Grantham Seminar | Carey King 'Long-term energy and food costs and the structure of the economy'
Date:
27 February 2018, 12:30 pm - 2:00 pm
Speaker:
Carey King
Venue:
London School of Economics, Tower 2, Room 9.04, Clement's Inn Passage, London, WC2A 2AZ
A long-term and systems-oriented perspective on the role of energy resources and technologies shows that they play a fundamental role in enabling the physical and economic growth of the Industrial era. Yet, many economic modeling approaches do not even consider that energy availability and constraints fundamentally affect the size and structure of our economies. This lack of energy-economic coupling means that most economic frameworks cannot even consider the energy system as an explanatory factor for the Great Recession and the economic “secular stagnation” since 2008. In addition, mainstream economic frameworks cannot explain future implications of large scale changes in the energy system (e.g., a low-carbon transition), even though they are used for this purpose. This presentation shows data to make the case that (1) the declining cost of energy (including food) is an apt explanation for historical growth, (2) worldwide energy and food costs reached the lowest point in history around the year 2000, and (3) the cessation of the decline in energy and food costs (within the U.S.) helps explain structural changes within the U.S. economy. These findings can help underpin economic modeling of a renewable or low-carbon transition by understanding how the rate of investment in the energy system feeds back to the economy via the size of the energy sector.

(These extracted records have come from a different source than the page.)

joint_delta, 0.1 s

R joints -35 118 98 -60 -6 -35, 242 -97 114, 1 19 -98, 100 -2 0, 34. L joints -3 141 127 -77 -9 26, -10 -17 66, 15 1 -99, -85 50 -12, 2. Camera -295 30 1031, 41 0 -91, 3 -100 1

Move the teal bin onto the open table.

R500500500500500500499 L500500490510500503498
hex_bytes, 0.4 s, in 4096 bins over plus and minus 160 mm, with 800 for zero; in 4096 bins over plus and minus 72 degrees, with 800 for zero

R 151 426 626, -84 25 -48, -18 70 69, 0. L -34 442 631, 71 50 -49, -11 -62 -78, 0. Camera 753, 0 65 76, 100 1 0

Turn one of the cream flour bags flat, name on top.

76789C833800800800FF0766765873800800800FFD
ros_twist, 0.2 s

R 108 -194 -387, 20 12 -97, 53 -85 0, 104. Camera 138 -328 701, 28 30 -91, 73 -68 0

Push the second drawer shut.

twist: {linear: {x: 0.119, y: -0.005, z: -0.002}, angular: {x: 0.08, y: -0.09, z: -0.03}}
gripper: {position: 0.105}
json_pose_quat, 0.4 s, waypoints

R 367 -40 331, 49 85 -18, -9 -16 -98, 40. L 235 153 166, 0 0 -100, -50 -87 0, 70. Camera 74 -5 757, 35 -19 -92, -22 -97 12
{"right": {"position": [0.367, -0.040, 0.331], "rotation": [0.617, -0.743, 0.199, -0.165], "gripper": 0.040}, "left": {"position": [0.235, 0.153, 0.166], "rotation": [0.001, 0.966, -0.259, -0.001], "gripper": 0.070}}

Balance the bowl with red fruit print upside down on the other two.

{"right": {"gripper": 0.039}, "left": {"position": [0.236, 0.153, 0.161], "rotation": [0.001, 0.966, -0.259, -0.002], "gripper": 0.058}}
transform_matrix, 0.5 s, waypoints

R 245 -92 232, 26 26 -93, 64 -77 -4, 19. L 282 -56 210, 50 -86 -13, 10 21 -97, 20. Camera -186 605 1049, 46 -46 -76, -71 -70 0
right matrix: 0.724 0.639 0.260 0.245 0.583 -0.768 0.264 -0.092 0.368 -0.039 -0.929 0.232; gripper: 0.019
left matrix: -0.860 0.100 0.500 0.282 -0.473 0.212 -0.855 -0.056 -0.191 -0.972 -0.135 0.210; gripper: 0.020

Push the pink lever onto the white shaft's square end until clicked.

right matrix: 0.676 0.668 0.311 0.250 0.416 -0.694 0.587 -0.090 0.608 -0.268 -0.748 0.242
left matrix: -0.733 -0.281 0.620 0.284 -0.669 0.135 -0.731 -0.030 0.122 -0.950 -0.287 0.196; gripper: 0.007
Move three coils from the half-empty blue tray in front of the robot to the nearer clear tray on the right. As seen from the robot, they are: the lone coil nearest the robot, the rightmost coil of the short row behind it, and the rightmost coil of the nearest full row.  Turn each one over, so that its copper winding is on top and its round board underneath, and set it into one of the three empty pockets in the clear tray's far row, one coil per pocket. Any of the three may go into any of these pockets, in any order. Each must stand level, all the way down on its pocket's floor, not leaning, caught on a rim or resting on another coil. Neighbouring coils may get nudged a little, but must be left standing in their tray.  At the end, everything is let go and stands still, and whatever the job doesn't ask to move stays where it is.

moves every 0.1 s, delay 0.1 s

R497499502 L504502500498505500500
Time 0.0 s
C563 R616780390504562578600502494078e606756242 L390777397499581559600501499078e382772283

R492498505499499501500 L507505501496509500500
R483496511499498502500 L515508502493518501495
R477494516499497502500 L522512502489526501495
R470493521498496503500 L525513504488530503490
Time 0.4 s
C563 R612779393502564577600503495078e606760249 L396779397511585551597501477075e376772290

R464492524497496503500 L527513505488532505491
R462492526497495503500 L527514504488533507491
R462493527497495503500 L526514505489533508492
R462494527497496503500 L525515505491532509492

Carey is Research Scientist at The University of Texas at Austin and Assistant Director at the Energy Institute. He also has appointments with the Center for International Energy and Environmental Policy within the Jackson School of Geosciences and the McCombs School of Business. He has both a B.S. with high honors and Ph.D. in Mechanical Engineering from the University of Texas at Austin. He has published technical articles in the academic journals Environmental Science and Technology, Environmental Research Letters, Nature Geoscience, Energy Policy, Sustainability, and Ecology and Society. He has also written commentary for American Scientist andEarth magazines as well as major newspapers such as the Dallas Morning News,Houston Chronicle, and Austin American-Statesman. Dr. King has several patents as former Director for Scientific Research of Uni-Pixel Displays, Inc.